The board of Pasadena-based Thirty Meter Telescope (TMT) will decide on Monday and Tuesday where in the world to build a unique, $1.2 billion instrument many believe will produce images 12 times sharper than the Hubble Space Telescope.
The project is considered by many in the scientific community to be the highest-priority large project for ground-based astronomy.
To meet the project’s deadlines, a decision must be made next week whether to build the next-generation scope atop the 4,200 meter-high summit of Hawaii’s Mauna Kea or in Chile’s Cerro Armazones desert.

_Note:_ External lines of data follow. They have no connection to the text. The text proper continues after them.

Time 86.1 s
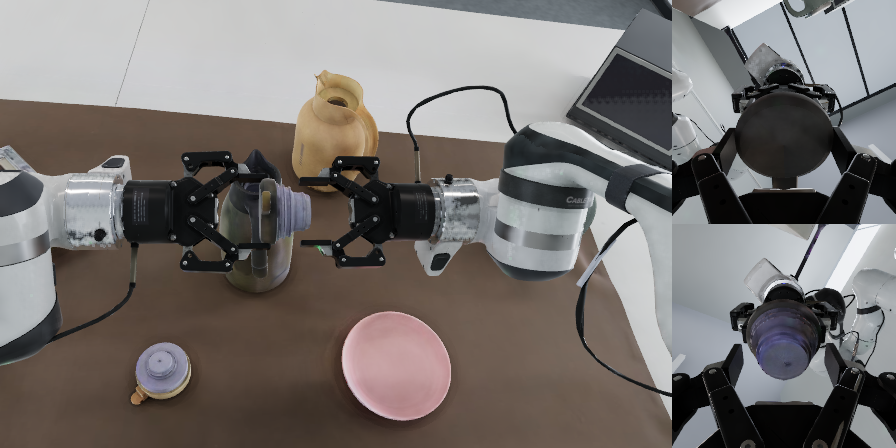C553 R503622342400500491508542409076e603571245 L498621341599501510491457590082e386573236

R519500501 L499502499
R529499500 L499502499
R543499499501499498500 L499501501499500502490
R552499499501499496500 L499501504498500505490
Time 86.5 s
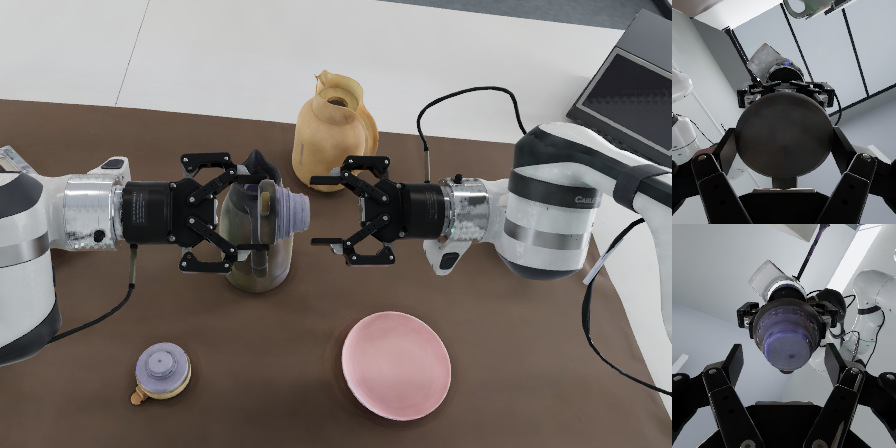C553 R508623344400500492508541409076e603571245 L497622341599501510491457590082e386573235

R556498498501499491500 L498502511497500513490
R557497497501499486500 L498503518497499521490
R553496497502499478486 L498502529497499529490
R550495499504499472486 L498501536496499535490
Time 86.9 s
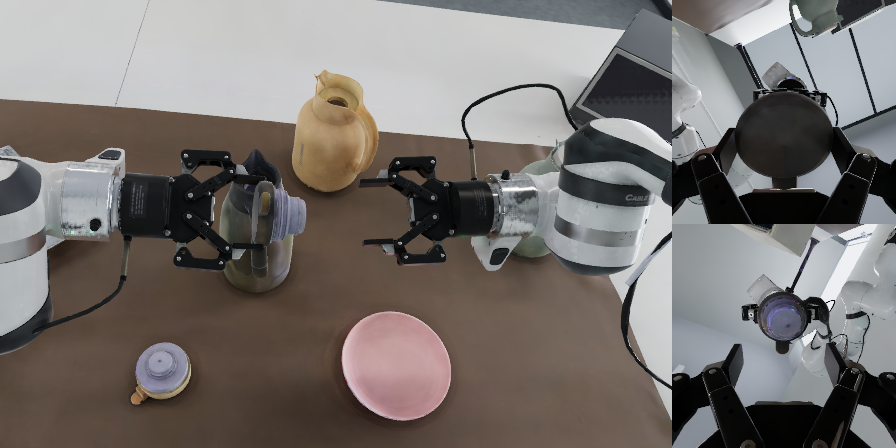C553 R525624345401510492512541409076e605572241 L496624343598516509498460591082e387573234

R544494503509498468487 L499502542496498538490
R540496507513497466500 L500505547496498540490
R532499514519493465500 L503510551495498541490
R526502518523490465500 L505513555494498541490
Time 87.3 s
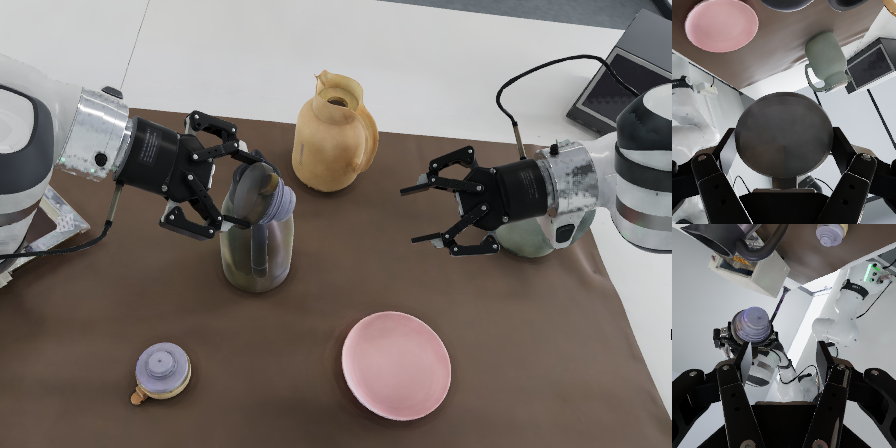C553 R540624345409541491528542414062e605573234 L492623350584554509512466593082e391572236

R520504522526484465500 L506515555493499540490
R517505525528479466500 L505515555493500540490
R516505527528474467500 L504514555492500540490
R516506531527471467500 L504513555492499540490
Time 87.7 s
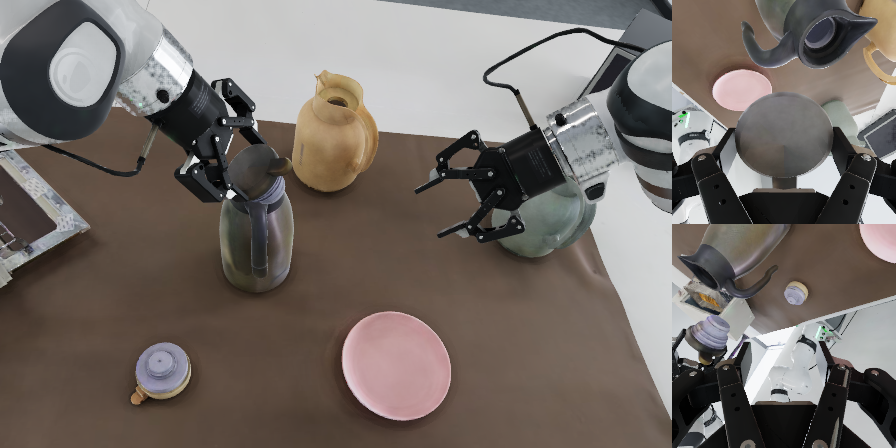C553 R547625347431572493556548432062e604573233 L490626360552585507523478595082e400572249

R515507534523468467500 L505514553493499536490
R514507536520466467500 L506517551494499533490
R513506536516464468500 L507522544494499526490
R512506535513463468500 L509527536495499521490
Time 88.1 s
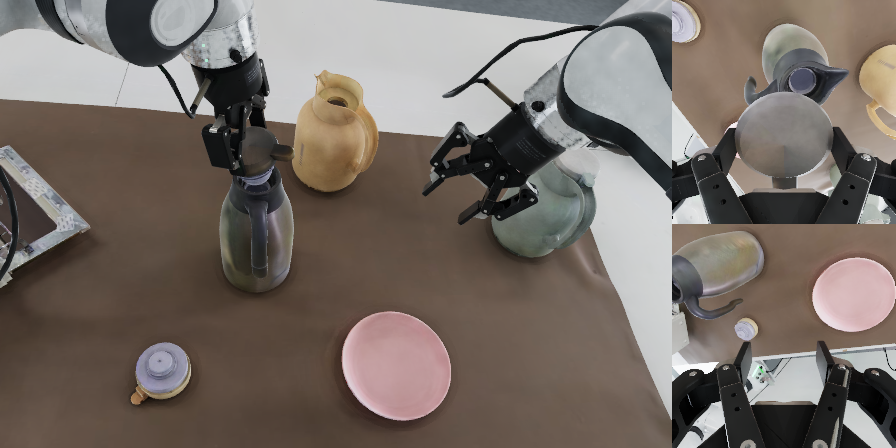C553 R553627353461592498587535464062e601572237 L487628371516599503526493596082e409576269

The telescope’s unique design will provide unparalleled high-sensitivity spatial resolution by using a very-large, 30 meter aperture coupled with an adaptive optics system that senses atmospheric turbulence in real-time and adjusts the TMT’s “deformable mirror.”
The mirror being designed for TMT will be connected to 3,000 actuators that push and pull the mirror’s surface up to 800 times each second. This flowing and rippling of the mirror’s surface reshapes the light-waves entering the telescope to ensure the mirror precisely changes shape to counteract the blurring of Earth’s turbulent atmosphere.
TMT’s board says the telescope will provide new observational opportunities in essentially every field of astronomy and astrophysics.
“Furthermore, as has been the case for every previous increase in capability of this magnitude, it is very likely that the scientific impact of TMT will go far beyond what we envision today and TMT will enable discoveries that we cannot anticipate,” the board said on its website.
Project managers hope the TMT will be able to operate at the same time as the James Webb Space Telescope, due to be launched about 2013. The TMT would thus be able to work in a complementary way with the Webb telescope, just as the Keck observatory has worked with the Hubble Space Telescope, combining the different discovery and study capabilities of each system.
The Thirty Meter Telescope project is jointly managed by Caltech, the University of California, and the Association of Canadian Universities for Research in Astronomy. It is headquartered at 2632 E. Washington Blvd.